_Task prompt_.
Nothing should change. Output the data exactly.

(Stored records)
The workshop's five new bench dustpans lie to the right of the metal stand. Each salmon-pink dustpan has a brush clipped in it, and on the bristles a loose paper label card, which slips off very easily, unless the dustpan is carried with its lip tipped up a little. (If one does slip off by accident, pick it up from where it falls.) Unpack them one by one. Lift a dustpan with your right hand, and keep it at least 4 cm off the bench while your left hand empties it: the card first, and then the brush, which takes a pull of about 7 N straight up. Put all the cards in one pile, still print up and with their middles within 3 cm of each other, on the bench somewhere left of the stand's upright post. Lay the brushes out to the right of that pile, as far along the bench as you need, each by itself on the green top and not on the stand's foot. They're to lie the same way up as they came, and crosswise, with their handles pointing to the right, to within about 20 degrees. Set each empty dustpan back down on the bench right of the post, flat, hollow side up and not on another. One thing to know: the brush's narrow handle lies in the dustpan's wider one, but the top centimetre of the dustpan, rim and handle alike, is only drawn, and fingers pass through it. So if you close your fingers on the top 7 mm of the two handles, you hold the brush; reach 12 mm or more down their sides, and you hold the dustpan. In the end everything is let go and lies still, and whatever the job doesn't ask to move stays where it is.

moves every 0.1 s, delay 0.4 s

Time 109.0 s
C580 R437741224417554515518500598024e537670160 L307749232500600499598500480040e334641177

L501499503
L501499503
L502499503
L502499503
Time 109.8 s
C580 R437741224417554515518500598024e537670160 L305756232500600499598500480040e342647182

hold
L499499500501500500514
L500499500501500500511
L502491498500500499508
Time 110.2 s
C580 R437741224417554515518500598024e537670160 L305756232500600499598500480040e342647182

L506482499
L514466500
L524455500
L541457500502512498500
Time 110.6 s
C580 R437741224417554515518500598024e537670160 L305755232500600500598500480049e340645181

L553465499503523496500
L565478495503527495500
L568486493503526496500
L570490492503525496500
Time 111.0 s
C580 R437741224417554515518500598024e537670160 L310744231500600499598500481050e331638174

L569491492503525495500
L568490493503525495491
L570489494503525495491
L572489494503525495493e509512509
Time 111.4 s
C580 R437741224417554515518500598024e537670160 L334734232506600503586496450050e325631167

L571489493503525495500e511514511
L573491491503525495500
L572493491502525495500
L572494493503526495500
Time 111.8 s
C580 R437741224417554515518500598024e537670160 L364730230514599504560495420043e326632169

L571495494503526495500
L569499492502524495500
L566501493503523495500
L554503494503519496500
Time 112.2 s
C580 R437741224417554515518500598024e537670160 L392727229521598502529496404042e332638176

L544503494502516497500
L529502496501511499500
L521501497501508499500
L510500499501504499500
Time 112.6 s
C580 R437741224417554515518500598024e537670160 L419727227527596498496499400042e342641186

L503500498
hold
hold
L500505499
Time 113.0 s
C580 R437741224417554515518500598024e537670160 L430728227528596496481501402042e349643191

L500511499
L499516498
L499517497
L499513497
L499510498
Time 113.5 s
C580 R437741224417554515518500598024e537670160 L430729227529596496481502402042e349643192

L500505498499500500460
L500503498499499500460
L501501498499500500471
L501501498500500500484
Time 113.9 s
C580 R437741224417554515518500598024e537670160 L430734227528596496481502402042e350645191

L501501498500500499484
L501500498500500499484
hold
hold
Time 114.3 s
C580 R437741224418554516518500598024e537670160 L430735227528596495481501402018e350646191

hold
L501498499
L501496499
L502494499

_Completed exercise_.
The workshop's five new bench dustpans lie to the right of the metal stand. Each salmon-pink dustpan has a brush clipped in it, and on the bristles a loose paper label card, which slips off very easily, unless the dustpan is carried with its lip tipped up a little. (If one does slip off by accident, pick it up from where it falls.) Unpack them one by one. Lift a dustpan with your right hand, and keep it at least 4 cm off the bench while your left hand empties it: the card first, and then the brush, which takes a pull of about 7 N straight up. Put all the cards in one pile, still print up and with their middles within 3 cm of each other, on the bench somewhere left of the stand's upright post. Lay the brushes out to the right of that pile, as far along the bench as you need, each by itself on the green top and not on the stand's foot. They're to lie the same way up as they came, and crosswise, with their handles pointing to the right, to within about 20 degrees. Set each empty dustpan back down on the bench right of the post, flat, hollow side up and not on another. One thing to know: the brush's narrow handle lies in the dustpan's wider one, but the top centimetre of the dustpan, rim and handle alike, is only drawn, and fingers pass through it. So if you close your fingers on the top 7 mm of the two handles, you hold the brush; reach 12 mm or more down their sides, and you hold the dustpan. In the end everything is let go and lies still, and whatever the job doesn't ask to move stays where it is.

moves every 0.1 s, delay 0.4 s

Time 109.0 s
C580 R437741224417554515518500598024e537670160 L307749232500600499598500480040e334641177

L501499503
L501499503
L502499503
L502499503
Time 109.8 s
C580 R437741224417554515518500598024e537670160 L305756232500600499598500480040e342647182

hold
L499499500501500500514
L500499500501500500511
L502491498500500499508
Time 110.2 s
C580 R437741224417554515518500598024e537670160 L305756232500600499598500480040e342647182

L506482499
L514466500
L524455500
L541457500502512498500
Time 110.6 s
C580 R437741224417554515518500598024e537670160 L305755232500600500598500480049e340645181

L553465499503523496500
L565478495503527495500
L568486493503526496500
L570490492503525496500
Time 111.0 s
C580 R437741224417554515518500598024e537670160 L310744231500600499598500481050e331638174

L569491492503525495500
L568490493503525495491
L570489494503525495491
L572489494503525495493e509512509
Time 111.4 s
C580 R437741224417554515518500598024e537670160 L334734232506600503586496450050e325631167

L571489493503525495500e511514511
L573491491503525495500
L572493491502525495500
L572494493503526495500
Time 111.8 s
C580 R437741224417554515518500598024e537670160 L364730230514599504560495420043e326632169

L571495494503526495500
L569499492502524495500
L566501493503523495500
L554503494503519496500
Time 112.2 s
C580 R437741224417554515518500598024e537670160 L392727229521598502529496404042e332638176

L544503494502516497500
L529502496501511499500
L521501497501508499500
L510500499501504499500
Time 112.6 s
C580 R437741224417554515518500598024e537670160 L419727227527596498496499400042e342641186

L503500498
hold
hold
L500505499
Time 113.0 s
C580 R437741224417554515518500598024e537670160 L430728227528596496481501402042e349643191

L500511499
L499516498
L499517497
L499513497
L499510498
Time 113.5 s
C580 R437741224417554515518500598024e537670160 L430729227529596496481502402042e349643192

L500505498499500500460
L500503498499499500460
L501501498499500500471
L501501498500500500484
Time 113.9 s
C580 R437741224417554515518500598024e537670160 L430734227528596496481502402042e350645191

L501501498500500499484
L501500498500500499484
hold
hold
Time 114.3 s
C580 R437741224418554516518500598024e537670160 L430735227528596495481501402018e350646191

hold
L501498499
L501496499
L502494499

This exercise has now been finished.